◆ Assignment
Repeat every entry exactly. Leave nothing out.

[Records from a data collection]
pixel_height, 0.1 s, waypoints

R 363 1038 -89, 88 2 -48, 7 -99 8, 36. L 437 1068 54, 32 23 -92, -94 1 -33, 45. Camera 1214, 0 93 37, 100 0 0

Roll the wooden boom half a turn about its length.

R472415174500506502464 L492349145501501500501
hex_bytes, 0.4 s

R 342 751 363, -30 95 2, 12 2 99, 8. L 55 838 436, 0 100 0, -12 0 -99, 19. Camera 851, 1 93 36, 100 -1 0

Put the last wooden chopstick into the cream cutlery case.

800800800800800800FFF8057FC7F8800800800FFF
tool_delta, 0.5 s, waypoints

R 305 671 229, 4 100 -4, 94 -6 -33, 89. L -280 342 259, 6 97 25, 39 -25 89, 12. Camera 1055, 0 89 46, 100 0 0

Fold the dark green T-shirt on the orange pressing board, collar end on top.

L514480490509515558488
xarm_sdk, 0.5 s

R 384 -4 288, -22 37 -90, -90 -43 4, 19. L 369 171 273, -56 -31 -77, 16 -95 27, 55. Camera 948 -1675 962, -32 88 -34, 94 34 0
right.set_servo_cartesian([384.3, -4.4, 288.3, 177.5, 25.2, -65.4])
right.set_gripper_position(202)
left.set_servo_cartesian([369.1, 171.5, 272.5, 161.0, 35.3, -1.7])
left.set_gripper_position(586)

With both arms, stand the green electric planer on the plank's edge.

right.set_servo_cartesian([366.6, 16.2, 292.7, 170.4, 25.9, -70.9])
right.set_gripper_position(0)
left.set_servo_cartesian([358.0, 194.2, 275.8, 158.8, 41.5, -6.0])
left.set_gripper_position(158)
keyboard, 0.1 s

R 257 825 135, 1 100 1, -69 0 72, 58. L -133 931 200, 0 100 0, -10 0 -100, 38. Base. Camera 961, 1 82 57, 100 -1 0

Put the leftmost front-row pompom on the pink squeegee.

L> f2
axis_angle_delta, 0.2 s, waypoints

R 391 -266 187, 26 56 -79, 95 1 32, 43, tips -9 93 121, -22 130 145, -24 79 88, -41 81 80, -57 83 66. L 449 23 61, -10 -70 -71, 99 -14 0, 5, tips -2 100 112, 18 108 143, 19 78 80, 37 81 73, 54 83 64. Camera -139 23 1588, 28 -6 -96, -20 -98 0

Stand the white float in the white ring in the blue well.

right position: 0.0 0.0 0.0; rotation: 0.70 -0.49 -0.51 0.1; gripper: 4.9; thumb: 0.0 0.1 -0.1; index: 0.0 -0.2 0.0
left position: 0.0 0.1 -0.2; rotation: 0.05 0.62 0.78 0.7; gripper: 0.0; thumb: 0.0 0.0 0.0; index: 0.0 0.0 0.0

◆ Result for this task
pixel_height, 0.1 s, waypoints

R 363 1038 -89, 88 2 -48, 7 -99 8, 36. L 437 1068 54, 32 23 -92, -94 1 -33, 45. Camera 1214, 0 93 37, 100 0 0

Roll the wooden boom half a turn about its length.

R472415174500506502464 L492349145501501500501
hex_bytes, 0.4 s

R 342 751 363, -30 95 2, 12 2 99, 8. L 55 838 436, 0 100 0, -12 0 -99, 19. Camera 851, 1 93 36, 100 -1 0

Put the last wooden chopstick into the cream cutlery case.

800800800800800800FFF8057FC7F8800800800FFF
tool_delta, 0.5 s, waypoints

R 305 671 229, 4 100 -4, 94 -6 -33, 89. L -280 342 259, 6 97 25, 39 -25 89, 12. Camera 1055, 0 89 46, 100 0 0

Fold the dark green T-shirt on the orange pressing board, collar end on top.

L514480490509515558488
xarm_sdk, 0.5 s

R 384 -4 288, -22 37 -90, -90 -43 4, 19. L 369 171 273, -56 -31 -77, 16 -95 27, 55. Camera 948 -1675 962, -32 88 -34, 94 34 0
right.set_servo_cartesian([384.3, -4.4, 288.3, 177.5, 25.2, -65.4])
right.set_gripper_position(202)
left.set_servo_cartesian([369.1, 171.5, 272.5, 161.0, 35.3, -1.7])
left.set_gripper_position(586)

With both arms, stand the green electric planer on the plank's edge.

right.set_servo_cartesian([366.6, 16.2, 292.7, 170.4, 25.9, -70.9])
right.set_gripper_position(0)
left.set_servo_cartesian([358.0, 194.2, 275.8, 158.8, 41.5, -6.0])
left.set_gripper_position(158)
keyboard, 0.1 s

R 257 825 135, 1 100 1, -69 0 72, 58. L -133 931 200, 0 100 0, -10 0 -100, 38. Base. Camera 961, 1 82 57, 100 -1 0

Put the leftmost front-row pompom on the pink squeegee.

L> f2
axis_angle_delta, 0.2 s, waypoints

R 391 -266 187, 26 56 -79, 95 1 32, 43, tips -9 93 121, -22 130 145, -24 79 88, -41 81 80, -57 83 66. L 449 23 61, -10 -70 -71, 99 -14 0, 5, tips -2 100 112, 18 108 143, 19 78 80, 37 81 73, 54 83 64. Camera -139 23 1588, 28 -6 -96, -20 -98 0

Stand the white float in the white ring in the blue well.

right position: 0.0 0.0 0.0; rotation: 0.70 -0.49 -0.51 0.1; gripper: 4.9; thumb: 0.0 0.1 -0.1; index: 0.0 -0.2 0.0
left position: 0.0 0.1 -0.2; rotation: 0.05 0.62 0.78 0.7; gripper: 0.0; thumb: 0.0 0.0 0.0; index: 0.0 0.0 0.0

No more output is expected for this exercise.